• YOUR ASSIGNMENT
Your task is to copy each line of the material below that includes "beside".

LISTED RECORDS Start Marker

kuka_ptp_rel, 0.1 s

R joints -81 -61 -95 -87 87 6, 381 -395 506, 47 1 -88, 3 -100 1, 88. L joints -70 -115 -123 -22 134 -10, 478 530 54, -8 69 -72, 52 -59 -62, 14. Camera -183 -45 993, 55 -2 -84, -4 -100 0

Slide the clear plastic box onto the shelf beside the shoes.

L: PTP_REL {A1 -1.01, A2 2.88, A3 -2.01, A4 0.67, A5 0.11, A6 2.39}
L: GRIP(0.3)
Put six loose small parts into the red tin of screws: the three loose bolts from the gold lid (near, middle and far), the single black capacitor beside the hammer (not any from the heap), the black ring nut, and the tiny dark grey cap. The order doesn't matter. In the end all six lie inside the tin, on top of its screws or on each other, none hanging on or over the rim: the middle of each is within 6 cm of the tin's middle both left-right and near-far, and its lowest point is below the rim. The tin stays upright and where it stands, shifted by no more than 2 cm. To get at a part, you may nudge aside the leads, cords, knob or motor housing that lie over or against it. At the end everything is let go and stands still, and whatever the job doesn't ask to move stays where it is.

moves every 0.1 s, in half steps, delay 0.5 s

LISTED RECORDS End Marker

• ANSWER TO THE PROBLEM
Slide the clear plastic box onto the shelf beside the shoes.
Put six loose small parts into the red tin of screws: the three loose bolts from the gold lid (near, middle and far), the single black capacitor beside the hammer (not any from the heap), the black ring nut, and the tiny dark grey cap. The order doesn't matter. In the end all six lie inside the tin, on top of its screws or on each other, none hanging on or over the rim: the middle of each is within 6 cm of the tin's middle both left-right and near-far, and its lowest point is below the rim. The tin stays upright and where it stands, shifted by no more than 2 cm. To get at a part, you may nudge aside the leads, cords, knob or motor housing that lie over or against it. At the end everything is let go and stands still, and whatever the job doesn't ask to move stays where it is.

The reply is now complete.